Example definition line: #CHROM START END STRAND NAME SCORE COMMENT
- 1. CHROM - The name of the chromosome (e.g. chr3, chrY, chr2_random) or contig (e.g. ctgY1).
- 2. START - The starting chromosome position of the feature. The first base in a chromosome is numbered 0. See BED format (above).
- 3. END - The ending chromosome position of the feature. For example, the first 100 bases of a chromosome are defined as chromStart=0, chromEnd=100.
- 4. STRAND - Defines the strand - either '+' or '-'. Optional value, null or undefined is omitted or a "." ("dot" without quotes).
- 5. NAME - Name for the feature. Free text, no whitespace. Optional value.
- 6. SCORE - Numeric value for the feature used for calculations and display. Optional value.
- 7. COMMENT - Free text, no whitespace. Optional value.
Example: #CHROM START END STRAND NAME COMMENT chr1 10 100 + exon myExon chrX 1000 10050 - gene myGene
Lav
Lav is the primary output format for BLASTZ. The first line of a '.lav' file begins with '#:lav.'.
MAF
TBA and multiz multiple alignment format.

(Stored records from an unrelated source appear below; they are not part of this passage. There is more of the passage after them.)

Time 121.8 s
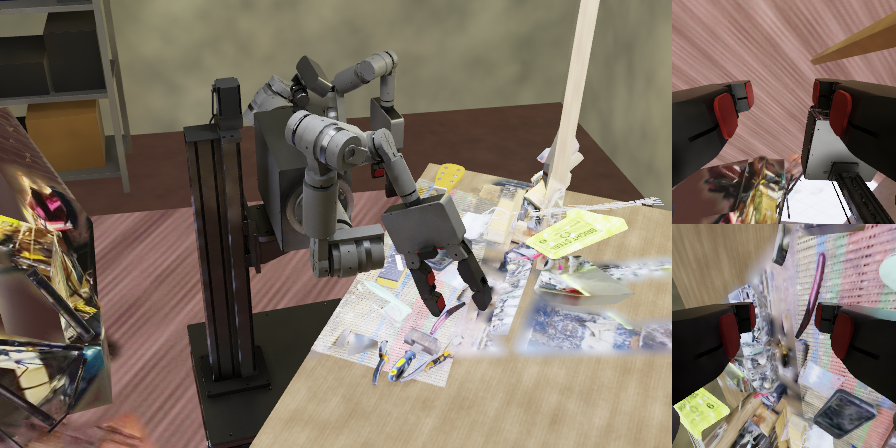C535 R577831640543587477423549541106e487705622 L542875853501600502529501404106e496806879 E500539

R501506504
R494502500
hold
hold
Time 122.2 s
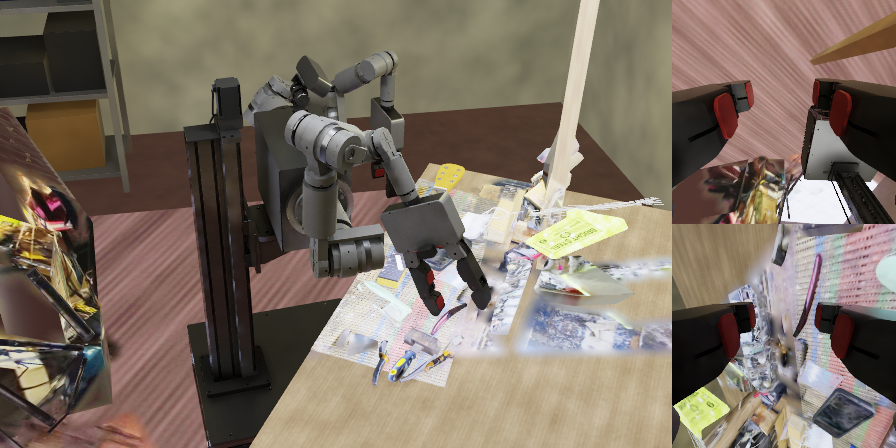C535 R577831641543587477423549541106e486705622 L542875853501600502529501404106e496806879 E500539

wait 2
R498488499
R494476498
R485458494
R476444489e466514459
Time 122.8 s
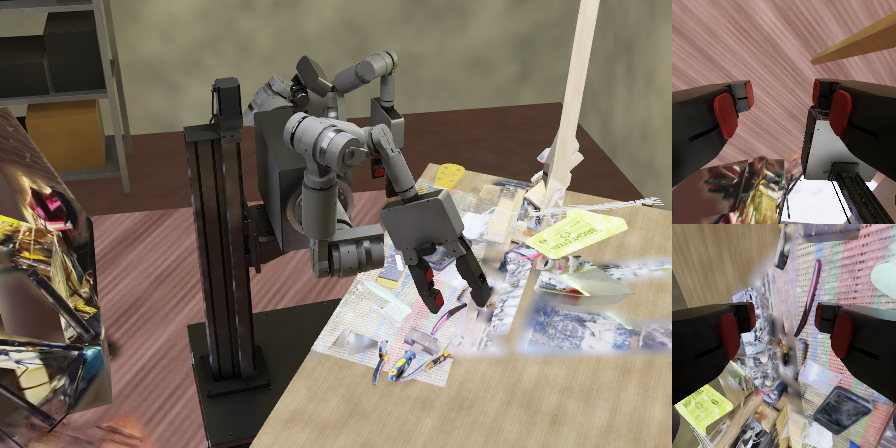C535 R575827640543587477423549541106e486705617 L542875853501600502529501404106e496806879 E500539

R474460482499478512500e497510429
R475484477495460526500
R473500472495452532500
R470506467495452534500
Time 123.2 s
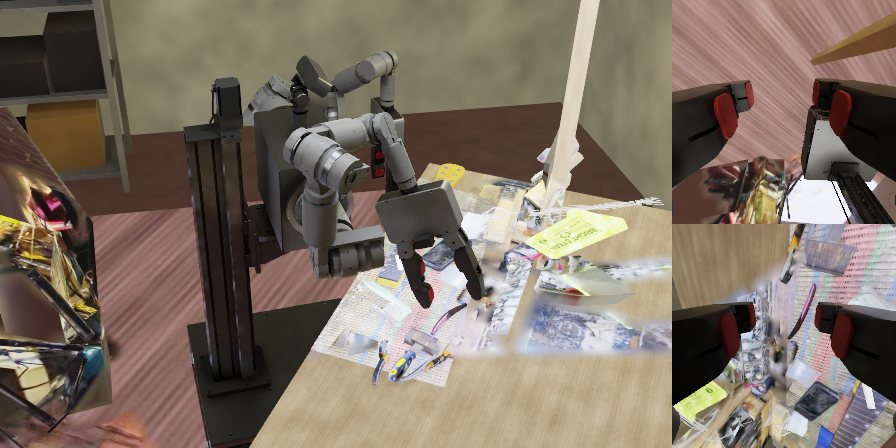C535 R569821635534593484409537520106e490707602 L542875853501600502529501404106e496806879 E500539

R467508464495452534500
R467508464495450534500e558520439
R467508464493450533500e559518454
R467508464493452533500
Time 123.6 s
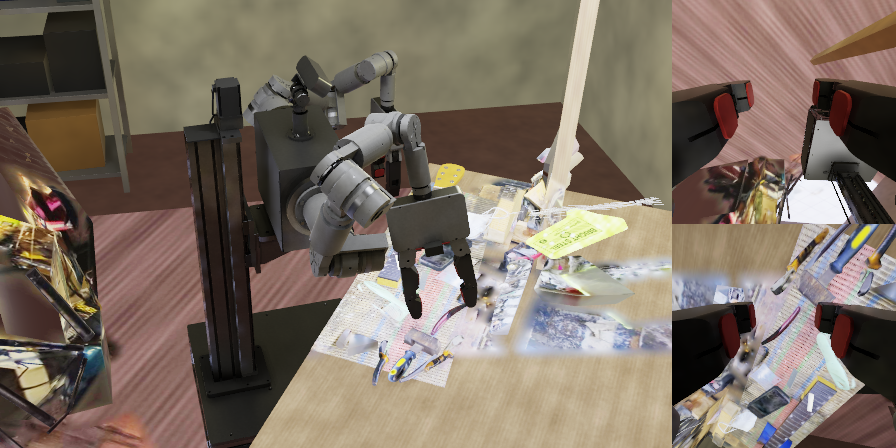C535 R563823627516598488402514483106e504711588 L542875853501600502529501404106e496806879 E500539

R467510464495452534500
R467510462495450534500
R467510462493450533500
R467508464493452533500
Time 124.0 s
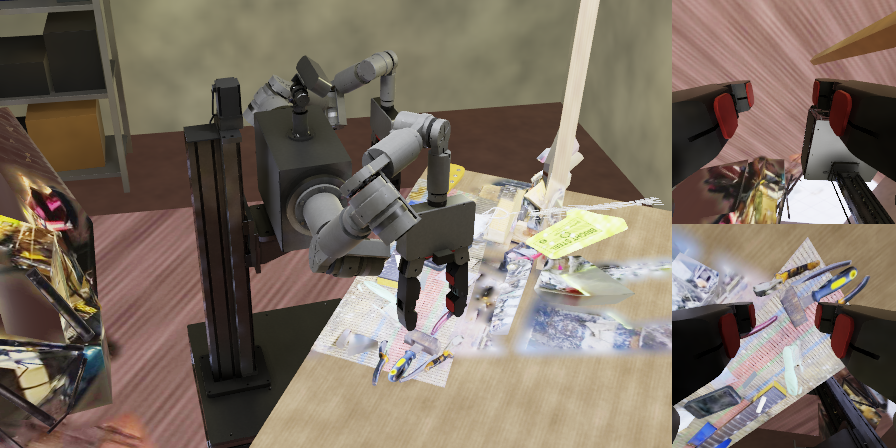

The first line of a .maf file begins with ##maf. This word is followed by white-space-separated "variable=value" pairs. There should be no white space surrounding the "=".
Scf
A binary sequence file in 'scf' format with a '.scf' file extension. You must manually select this 'File Format' when uploading the file.
Sff
A binary file in 'Standard Flowgram Format' with a '.sff' file extension.
Tabular (tab delimited)
Any data in tab delimited format (tabular). May end with the extension '.tab' or '.txt'.
Wig
The wiggle format is line-oriented and ends with the extension '.wig'. Wiggle data is preceded by a track definition line, which adds a number of options for controlling the default display of this track. (more)
Plain text
Any plain text file, commonly ending with the file extension ".txt".